First, we'll create a file called Dockerfile
in our project directory. In Dockerfile
, we'll use the node:10-alpine
Docker image and specify that our microservice should be run on port 3000
. We'll also copy the files from our project directory into the container and install our dependencies.
FROM node:10-alpine
WORKDIR /usr/src/app
COPY . .
RUN npm install
EXPOSE 3000
CMD ["npm", "start"]
Next, we'll create a file called docker-compose.yml
in our project directory. In docker-compose.yml
, we'll specify that we want to use the Dockerfile
we created and that we want to expose port 3000
.
version: '3'
services:
my-microservice:
build:
context: .
dockerfile: Dockerfile
ports:
- "3000:3000"
Now that we have our Dockerfile
and docker-compose.yml
files, we can deploy our microservice to a server. We'll use the AWS Elastic Container Service (ECS) to deploy our container to AWS.

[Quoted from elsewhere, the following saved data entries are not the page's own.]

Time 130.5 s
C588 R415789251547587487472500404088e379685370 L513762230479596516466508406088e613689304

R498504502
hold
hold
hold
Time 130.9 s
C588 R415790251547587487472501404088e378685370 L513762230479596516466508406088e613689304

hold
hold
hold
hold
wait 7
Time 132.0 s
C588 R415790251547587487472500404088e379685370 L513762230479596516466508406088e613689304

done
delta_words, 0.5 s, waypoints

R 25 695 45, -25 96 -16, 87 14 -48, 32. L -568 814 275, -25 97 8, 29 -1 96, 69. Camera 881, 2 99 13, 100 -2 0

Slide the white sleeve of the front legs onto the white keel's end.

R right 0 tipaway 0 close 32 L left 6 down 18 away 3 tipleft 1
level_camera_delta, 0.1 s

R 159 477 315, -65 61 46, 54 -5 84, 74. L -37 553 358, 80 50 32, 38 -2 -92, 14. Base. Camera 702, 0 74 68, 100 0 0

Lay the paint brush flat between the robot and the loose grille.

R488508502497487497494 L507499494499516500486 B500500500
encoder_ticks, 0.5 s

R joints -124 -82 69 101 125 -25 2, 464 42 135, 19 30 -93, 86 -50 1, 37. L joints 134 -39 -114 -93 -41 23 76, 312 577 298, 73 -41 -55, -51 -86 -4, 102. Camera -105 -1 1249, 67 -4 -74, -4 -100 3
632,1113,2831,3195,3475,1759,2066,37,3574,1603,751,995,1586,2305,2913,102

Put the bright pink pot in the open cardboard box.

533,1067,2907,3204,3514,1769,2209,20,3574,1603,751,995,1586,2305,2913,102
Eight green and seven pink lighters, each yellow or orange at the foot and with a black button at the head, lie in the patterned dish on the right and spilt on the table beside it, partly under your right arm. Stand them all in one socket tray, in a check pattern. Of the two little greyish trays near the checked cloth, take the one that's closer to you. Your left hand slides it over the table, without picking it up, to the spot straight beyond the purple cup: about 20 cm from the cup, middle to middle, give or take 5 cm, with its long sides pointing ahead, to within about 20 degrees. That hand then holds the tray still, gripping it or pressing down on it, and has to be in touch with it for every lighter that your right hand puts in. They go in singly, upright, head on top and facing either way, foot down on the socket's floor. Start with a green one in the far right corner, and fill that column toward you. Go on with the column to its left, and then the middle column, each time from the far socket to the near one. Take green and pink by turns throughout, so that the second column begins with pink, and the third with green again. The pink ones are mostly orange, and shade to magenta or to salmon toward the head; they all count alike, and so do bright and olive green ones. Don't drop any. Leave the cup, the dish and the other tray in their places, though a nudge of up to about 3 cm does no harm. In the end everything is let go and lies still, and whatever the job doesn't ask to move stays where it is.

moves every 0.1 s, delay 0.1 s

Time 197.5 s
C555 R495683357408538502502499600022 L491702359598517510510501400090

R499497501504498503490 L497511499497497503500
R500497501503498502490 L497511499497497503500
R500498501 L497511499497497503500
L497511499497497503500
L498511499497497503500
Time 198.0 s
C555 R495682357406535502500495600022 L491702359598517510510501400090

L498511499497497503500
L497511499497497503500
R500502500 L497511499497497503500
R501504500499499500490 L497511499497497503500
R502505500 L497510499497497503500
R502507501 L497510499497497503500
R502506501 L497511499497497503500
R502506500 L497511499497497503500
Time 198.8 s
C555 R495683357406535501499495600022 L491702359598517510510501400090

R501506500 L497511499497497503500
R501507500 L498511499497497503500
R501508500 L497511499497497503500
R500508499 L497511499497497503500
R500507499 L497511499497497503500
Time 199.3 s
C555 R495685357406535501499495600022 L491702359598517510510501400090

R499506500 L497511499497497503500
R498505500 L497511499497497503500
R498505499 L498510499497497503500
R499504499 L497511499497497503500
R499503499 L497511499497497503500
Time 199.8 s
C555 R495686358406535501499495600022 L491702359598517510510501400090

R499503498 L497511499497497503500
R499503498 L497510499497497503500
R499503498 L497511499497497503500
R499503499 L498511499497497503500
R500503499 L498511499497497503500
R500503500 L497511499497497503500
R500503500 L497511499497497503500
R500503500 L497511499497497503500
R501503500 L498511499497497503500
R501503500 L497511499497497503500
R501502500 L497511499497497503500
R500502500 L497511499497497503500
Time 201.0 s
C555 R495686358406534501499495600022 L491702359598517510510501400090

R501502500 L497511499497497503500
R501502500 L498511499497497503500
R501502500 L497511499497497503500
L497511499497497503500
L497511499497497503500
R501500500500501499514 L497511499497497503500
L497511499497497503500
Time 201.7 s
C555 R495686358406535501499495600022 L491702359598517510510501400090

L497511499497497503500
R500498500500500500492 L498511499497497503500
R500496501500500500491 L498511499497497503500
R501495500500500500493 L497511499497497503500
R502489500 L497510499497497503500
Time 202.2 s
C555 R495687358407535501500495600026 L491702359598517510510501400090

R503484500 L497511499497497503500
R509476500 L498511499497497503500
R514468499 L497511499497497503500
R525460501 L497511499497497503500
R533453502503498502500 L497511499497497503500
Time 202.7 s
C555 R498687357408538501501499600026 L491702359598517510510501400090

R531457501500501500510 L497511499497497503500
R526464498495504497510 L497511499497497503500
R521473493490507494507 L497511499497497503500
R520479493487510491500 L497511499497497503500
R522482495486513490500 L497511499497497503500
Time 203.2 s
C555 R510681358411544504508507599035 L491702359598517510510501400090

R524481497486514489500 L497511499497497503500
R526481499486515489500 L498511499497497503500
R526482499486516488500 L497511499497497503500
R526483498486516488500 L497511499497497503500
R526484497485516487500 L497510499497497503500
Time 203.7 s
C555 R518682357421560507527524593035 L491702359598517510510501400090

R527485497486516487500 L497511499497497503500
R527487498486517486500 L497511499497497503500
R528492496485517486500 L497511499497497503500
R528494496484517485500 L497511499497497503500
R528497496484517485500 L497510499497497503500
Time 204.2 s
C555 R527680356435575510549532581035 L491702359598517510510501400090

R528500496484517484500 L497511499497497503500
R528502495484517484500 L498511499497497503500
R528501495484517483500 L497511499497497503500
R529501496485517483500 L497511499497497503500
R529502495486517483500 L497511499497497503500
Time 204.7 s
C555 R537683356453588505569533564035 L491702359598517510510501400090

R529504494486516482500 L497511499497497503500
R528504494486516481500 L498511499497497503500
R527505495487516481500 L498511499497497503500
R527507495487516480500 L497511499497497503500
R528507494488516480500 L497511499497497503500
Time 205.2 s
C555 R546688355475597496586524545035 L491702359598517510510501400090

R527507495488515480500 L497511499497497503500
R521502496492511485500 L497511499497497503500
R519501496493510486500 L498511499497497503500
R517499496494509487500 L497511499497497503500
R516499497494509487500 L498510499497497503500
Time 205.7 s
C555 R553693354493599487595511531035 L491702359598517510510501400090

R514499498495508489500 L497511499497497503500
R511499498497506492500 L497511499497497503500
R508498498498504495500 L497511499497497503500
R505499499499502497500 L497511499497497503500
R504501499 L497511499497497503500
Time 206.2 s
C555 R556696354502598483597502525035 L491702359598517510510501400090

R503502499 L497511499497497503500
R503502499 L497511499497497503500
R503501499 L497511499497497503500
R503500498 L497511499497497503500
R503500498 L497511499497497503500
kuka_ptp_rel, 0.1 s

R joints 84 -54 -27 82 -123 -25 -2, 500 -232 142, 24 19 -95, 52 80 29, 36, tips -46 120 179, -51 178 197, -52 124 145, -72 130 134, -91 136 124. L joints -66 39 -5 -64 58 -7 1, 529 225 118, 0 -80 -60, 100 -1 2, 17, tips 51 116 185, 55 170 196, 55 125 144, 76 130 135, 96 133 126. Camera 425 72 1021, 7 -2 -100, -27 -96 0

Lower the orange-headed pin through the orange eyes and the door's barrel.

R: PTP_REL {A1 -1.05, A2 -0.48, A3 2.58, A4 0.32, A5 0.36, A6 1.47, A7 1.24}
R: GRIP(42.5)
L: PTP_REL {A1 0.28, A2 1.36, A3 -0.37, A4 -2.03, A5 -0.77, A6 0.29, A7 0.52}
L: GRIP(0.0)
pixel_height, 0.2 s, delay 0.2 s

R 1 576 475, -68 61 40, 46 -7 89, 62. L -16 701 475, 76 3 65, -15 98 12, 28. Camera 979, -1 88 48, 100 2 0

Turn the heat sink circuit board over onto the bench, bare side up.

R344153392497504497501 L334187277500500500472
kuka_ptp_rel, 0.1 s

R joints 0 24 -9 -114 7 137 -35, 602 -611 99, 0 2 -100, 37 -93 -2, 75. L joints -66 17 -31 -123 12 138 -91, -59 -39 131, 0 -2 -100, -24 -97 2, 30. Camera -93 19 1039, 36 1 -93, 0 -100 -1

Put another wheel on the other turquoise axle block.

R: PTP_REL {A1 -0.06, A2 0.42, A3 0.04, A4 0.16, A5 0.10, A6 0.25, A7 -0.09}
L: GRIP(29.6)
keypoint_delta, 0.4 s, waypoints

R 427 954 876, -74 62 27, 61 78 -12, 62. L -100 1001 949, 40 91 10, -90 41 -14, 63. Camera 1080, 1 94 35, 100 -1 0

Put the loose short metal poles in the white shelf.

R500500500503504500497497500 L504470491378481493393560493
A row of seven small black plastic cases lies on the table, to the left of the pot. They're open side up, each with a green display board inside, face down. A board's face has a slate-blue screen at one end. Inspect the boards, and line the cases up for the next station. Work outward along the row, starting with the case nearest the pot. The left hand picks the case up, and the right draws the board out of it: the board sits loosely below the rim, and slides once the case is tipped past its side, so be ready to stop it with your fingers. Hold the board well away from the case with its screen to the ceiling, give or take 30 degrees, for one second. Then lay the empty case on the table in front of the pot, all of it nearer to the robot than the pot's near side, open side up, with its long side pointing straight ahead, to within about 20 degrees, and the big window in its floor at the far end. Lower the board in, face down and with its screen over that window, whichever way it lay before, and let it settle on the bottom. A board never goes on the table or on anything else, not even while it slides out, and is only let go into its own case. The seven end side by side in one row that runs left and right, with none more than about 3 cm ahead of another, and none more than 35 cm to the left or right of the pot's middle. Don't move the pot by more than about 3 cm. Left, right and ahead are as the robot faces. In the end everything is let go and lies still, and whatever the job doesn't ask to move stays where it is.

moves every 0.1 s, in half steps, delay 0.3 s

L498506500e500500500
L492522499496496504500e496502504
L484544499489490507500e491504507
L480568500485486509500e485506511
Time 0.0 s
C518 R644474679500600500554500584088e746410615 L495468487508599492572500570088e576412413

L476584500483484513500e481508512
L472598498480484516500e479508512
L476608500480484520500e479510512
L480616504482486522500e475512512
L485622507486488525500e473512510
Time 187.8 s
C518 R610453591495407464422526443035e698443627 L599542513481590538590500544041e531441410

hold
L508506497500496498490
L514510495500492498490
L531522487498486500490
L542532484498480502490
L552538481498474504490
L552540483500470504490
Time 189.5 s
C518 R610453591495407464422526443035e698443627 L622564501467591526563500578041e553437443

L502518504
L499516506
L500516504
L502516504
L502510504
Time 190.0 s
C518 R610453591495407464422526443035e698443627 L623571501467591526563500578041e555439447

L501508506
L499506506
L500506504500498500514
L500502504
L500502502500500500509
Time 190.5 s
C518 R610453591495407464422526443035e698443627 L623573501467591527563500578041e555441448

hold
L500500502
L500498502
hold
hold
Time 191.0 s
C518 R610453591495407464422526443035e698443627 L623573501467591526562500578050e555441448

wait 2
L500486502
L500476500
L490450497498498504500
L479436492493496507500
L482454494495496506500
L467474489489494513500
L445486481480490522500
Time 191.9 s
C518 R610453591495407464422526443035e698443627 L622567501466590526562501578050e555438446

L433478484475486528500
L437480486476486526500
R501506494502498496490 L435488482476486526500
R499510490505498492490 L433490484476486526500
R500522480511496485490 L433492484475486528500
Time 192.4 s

First, we'll create a file called ecs-params.yml
in our project directory. In ecs-params.yml
, we'll specify the name of our container, the port that our container will be exposed on, and the amount of memory and CPU that our container can use.
version: 1
task_definition:
task_execution_role:
Ref: EcsTaskExecutionRole
container_definitions:
- name: my-microservice
image: my-microservice
portMappings:
- containerPort: 3000
hostPort: 3000
memory: 512
cpu: 256
Now that we have our ecs-params.yml
file, we can create our task definition. We'll create a file called ecs-task-definition.json
in our project directory. In ecs-task-definition.json
, we'll specify the name of our task definition, the IAM role that our task will use, and the container definition that we created in ecs-params.yml
.
{
"family": "my-microservice-task-definition",
"executionRoleArn": "arn:aws:iam::123456789012:role/ecsTaskExecutionRole",
"containerDefinitions": [
{
"name": "my-microservice",
"image": "my-microservice",
"portMappings": [
{
"containerPort": 3000,
"hostPort": 3000
}
],
"memory": 512,
"cpu": 256
}
]
}
Now that we have our task definition, we can register our task definition with ECS. We'll create a file called ecs-register-task-definition.json
in our project directory. In ecs-register-task-definition.json
, we'll specify the name of our task definition and the ecs-task-definition.json
file that we created.
{
"taskDefinition": "my-microservice-task-definition",
"cliInputJson": "file://ecs-task-definition.json"
}
Finally, we can create our service. We'll create a file called ecs-create-service.json
in our project directory. In ecs-create-service.json
, we'll specify the name of our service, the task definition that our service will use, the number of tasks that our service will run, and the load balancer that our service will use.
{
"service": "my-microservice-service",
"taskDefinition": "my-microservice-task-definition",
"desiredCount": 1,
"loadBalancer": {
"elbName": "my-load-balancer",
"targetGroupArn": "arn:aws:elasticloadbalancing:us-east-1:123456789012:targetgroup/my-target-group/abcdef1234567890"
}
}
Now that we have our ecs-create-service.json
file, we can deploy our service. We'll use the AWS Command Line Interface (CLI) to deploy our service. First, we'll use the aws ecs register-task-definition
command to register our task definition.
aws ecs register-task-definition --cli-input-json file://ecs-register-task-definition.json
Next, we'll use the aws ecs create-service
command to create our service.
aws ecs create-service --cli-input-json file://ecs-create-service.json
In this article, we've explored how to develop a microservice using TypeScript and Nest.js. We've looked at the benefits of using TypeScript and Nest.js for microservices. We've also created a simple microservice and deployed it to a server.